Dans une assimilation très schématique des grands groupes écologiques aux niveaux du tableau I, on peut admettre que :
— végétaux = phytoplancton, pratiquement inexploité et difficilement exploitable ;
— phytophages = zooplancton, presque inexploité mais exploitable sous certaines formes (Crustacés) et dans certaines conditions (fortes concentrations) [fig. 6] ;
— carnivores 1 = Poissons type Clupéidés, fortement exploités, mais en majorité livrés aux industries de transformation (farines) ;
— carnivores 2 = Poissons type Gadidés, Scombridés, etc., fortement exploités et directement consommés.
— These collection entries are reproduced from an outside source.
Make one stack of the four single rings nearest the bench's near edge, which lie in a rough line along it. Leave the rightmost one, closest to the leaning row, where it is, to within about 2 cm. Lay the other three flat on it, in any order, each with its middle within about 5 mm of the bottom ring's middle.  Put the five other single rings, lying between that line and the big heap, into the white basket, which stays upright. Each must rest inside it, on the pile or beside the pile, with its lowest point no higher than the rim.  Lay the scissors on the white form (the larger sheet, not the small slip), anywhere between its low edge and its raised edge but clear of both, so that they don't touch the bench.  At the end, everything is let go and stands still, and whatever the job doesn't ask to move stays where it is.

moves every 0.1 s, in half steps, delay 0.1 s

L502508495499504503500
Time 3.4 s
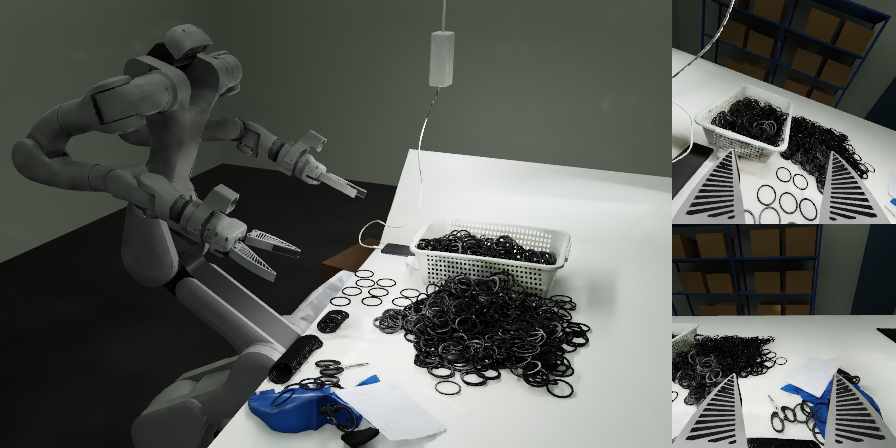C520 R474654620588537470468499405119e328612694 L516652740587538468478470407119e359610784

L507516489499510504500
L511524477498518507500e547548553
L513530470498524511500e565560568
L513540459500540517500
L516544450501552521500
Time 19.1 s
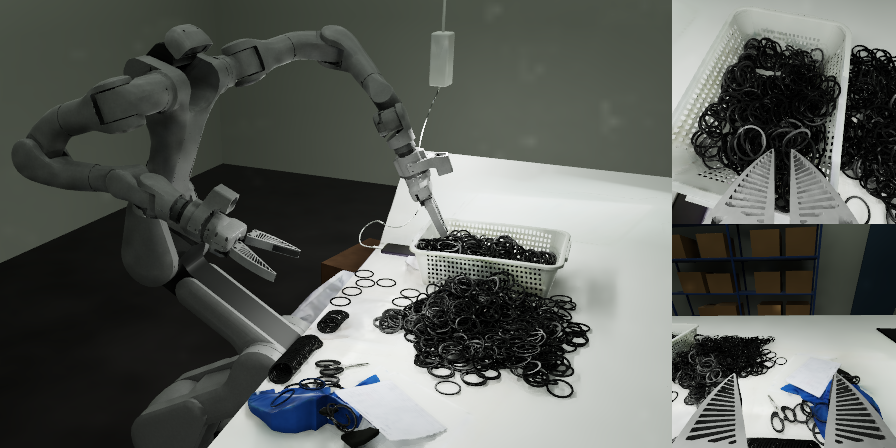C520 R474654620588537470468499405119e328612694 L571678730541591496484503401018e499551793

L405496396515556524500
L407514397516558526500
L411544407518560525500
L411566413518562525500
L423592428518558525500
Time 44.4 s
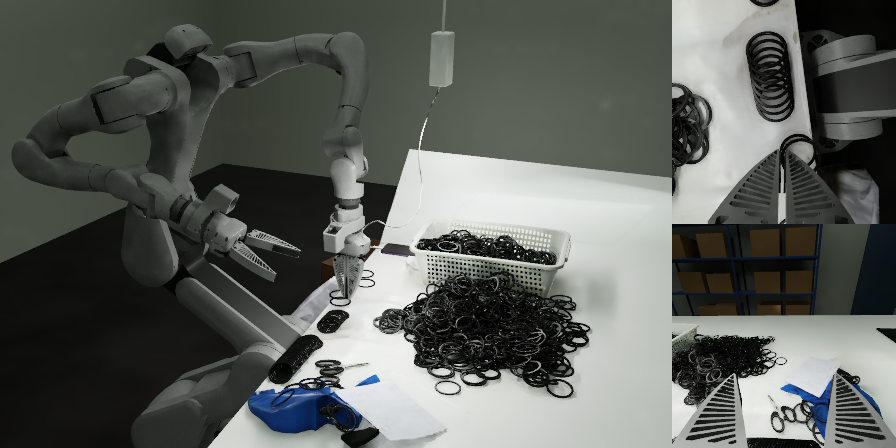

L’Homme couronne la pyramide au niveau carnivores 3. Il s’alimente donc théoriquement sur des ressources dont la production est de l’ordre de 400 à 450 Mt par an (moyenne des chiffres Ricker et Schaefer). Est-ce dire que la totalité de ce tonnage soit à sa disposition ?

Produit ne veut pas dire « disponible ». Il faut épargner les géniteurs, qui assureront l’avenir. Disponible ne signifie pas « utilisable ». Il faut éliminer les éléments qui, pour des raisons quelconques (toxicité par exemple), ne sont pas consommables. Il faut renoncer à capturer ceux qui vivent dans des conditions telles qu’on ne peut et qu’on ne pourra sans doute jamais les atteindre si ce n’est pour des buts scientifiques et sans tenir compte de leur prix de revient. L’accessibilité est étroitement liée non seulement aux caractéristiques écologiques des espèces exploitées (ou qu’on envisage d’exploiter), mais aussi à l’état d’avancement des techniques et aux avatars des structures économiques. Enfin, remonter la chaîne pour puiser à un niveau plus avantageux provoquerait un changement radical dans la gamme des produits offerts à la consommation, produits dont l’acceptabilité ne serait pas obligatoirement assurée et qui entraîneraient probablement une perturbation de l’équilibre biologique dont il est impossible de prévoir les conséquences.